Considerato che dalla pur non chiara esposizione della vicenda oggetto del giudizio a quo, contenuta nell’ordinanza di rimessione, si ricava – da un lato – che le domande risarcitorie, proposte dai genitori in proprio e per conto del figlio minore, si basano sugli accertamenti ecografici eseguiti sulla gestante presso la struttura ospedaliera della convenuta, da cui sarebbe stato possibile rilevare la malformazione del feto, e – dall’altro – che tali accertamenti furono svolti quando la gravidanza durava da oltre novanta giorni;

che, pertanto, la questione di costituzionalità è ritenuta dal giudice rilevante in quanto concerne le norme da cui deriverebbe l’asserito diritto della gestante a chiedere l’interruzione della gravidanza dopo i primi novanta giorni dal suo inizio, la cui lesione avrebbe determinato l’ingiustizia del danno risarcibile;

che le precisazioni del rimettente, in particolare sull’idoneità della taciuta malformazione ad arrecare grave pericolo alla salute psichica della madre, rivelano come, nella specie, la possibilità di interrompere la gravidanza, in ipotesi preclusa dal comportamento della convenuta, sia riconducibile alla lettera b) dell’impugnato art. 6 della legge n. 194 del 1978;

che questa norma ammette bensì l’interruzione volontaria della gravidanza dopo i primi novanta giorni, quando siano accertati processi patologici (tra cui quelli relativi a rilevanti anomalie o malformazioni del nascituro) che determinino un grave pericolo per la salute fisica o psichica della donna, ma all’ulteriore condizione – prevista dall’art. 7, terzo comma, della stessa legge, anch’esso impugnato – che non sussista possibilità di vita autonoma del feto;

che pertanto il giudice rimettente – per ritenere rilevante la questione di legittimità costituzionale proposta nei termini indicati – avrebbe dovuto motivatamente affermare che, trascorsi i primi novanta giorni di gravidanza, la gestante, se informata delle malformazioni del feto, avrebbe potuto, in base alla normativa impugnata, decidere l’eventuale interruzione della gravidanza, in quanto non sussisteva la possibilità di vita autonoma del nascituro malformato;

che infatti – se tale possibilità fosse sussistita – la gravidanza non avrebbe potuto essere interrotta, e il giudice sarebbe stato in grado di decidere (nel senso del rigetto) sul capo di domanda relativo ai danni conseguenti alla mancata interruzione, per la concreta inconfigurabilità della posizione giuridica soggettiva in ipotesi ingiustamente lesa ai sensi dell’art. 2043 del codice civile, e su tale decisione l’eventuale accoglimento della questione proposta non avrebbe spiegato alcun effetto;

che il silenzio dell’ordinanza sul punto comporta perciò il totale difetto di motivazione sulla rilevanza della questione;

che, quindi, la questione deve essere dichiarata manifestamente inammissibile.

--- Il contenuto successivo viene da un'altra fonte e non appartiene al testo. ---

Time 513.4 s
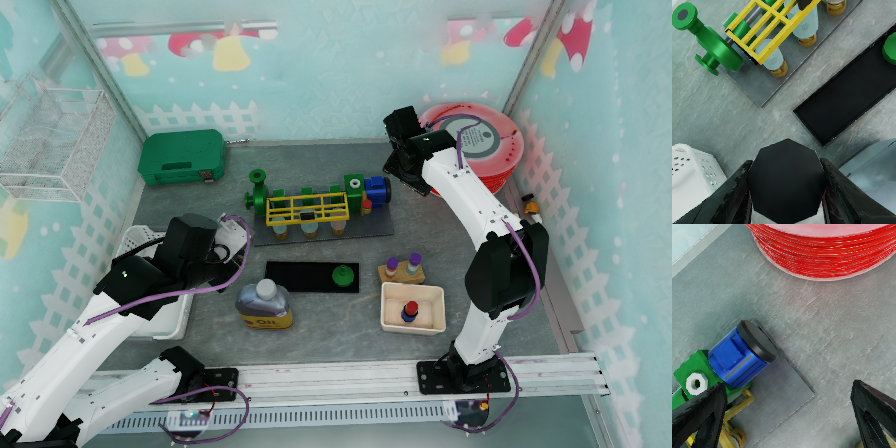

Visti gli artt. 26, secondo comma, della legge 11 marzo 1953, n. 87, e 9, comma 2, delle norme integrative  per i giudizi davanti alla Corte costituzionale.

per questi motivi

LA CORTE COSTITUZIONALE

dichiara la manifesta inammissibilità della questione di legittimità costituzionale degli articoli 5, 6 e 7 della legge 22 maggio 1978, n. 194 (Norme per la tutela sociale della maternità e sull’interruzione volontaria della gravidanza), sollevata, in riferimento agli articoli 2, 27, ultimo comma, e 32 della Costituzione, dal Tribunale di Udine, con l’ordinanza in epigrafe. 

Così deciso in Roma, nella sede della Corte costituzionale, Palazzo della Consulta, il 17 novembre 2004.

Valerio ONIDA, Presidente

Franco BILE, Redattore

Depositata in Cancelleria il 26 novembre 2004.